Identifying patients at high risk of immune-related adverse events (irAEs) that impede the achievement of durable efficacy of programmed cell death 1 (PD-1)/programmed death ligand 1 (PD-L1) blockade therapy is important in improving their management. Identification of a novel predictive factor of therapeutic benefit is also important in improving patient selection for treatment with PD-1/PD-L1 inhibitors. Further determinants driving response and linking with irAEs are urgently required.

Methods

To address these unmet needs in the field, we explored whether 27 soluble checkpoint proteins and immunomodulatory proteins in serum at the therapy baseline and after week 3 were associated with irAE onset and therapeutic efficacy using MILLIPLEX Human Immuno-Oncology Checkpoint Protein Panel assays in a prospective, multicenter cohort of 81 patients with non-small cell lung cancer (NSCLC) receiving atezolizumab monotherapy.

Results

By competing-risks regression analysis, we identified that high levels of B cell-activating factor (BAFF) at baseline were a significant and strong risk factor of irAEs (hazard ratio, 5.61; 95% confidence interval, 2.43–12.96; P < 0.0001).

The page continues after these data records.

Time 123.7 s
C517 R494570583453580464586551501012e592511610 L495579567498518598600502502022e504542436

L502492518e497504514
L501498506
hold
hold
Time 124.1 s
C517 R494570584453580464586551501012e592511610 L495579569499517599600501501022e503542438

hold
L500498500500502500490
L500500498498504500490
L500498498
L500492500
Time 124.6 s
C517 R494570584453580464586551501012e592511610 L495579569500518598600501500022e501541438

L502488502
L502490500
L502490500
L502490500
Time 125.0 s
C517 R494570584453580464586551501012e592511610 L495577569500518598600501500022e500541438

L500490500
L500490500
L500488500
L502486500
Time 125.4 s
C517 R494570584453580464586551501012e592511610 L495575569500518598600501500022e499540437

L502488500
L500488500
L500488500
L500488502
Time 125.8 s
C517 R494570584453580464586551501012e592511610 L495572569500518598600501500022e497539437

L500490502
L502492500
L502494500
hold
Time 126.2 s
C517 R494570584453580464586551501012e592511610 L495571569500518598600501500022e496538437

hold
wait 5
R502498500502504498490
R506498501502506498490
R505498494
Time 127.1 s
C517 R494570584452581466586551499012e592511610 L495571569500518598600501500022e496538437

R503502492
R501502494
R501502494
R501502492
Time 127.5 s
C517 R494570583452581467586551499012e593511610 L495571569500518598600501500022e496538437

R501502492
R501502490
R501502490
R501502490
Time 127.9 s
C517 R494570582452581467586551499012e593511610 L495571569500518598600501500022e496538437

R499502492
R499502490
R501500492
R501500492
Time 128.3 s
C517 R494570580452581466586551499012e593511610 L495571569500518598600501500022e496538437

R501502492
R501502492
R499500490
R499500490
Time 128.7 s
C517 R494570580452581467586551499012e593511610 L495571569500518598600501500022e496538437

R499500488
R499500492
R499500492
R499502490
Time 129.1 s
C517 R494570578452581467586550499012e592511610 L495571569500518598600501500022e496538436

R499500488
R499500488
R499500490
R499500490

We also identified that increased inducible T cell co-stimulator (ICOS) during the first therapeutic cycle was an independent factor associated with prolonged progression-free survival and overall survival.

Conclusion

These findings are in keeping with the reported mechanistic basis of these molecules and may provide potential guidance for clinical decision-making to improve patient care. Further validation studies are warranted.

Trial registration UMIN000035616 (January 28, 2019)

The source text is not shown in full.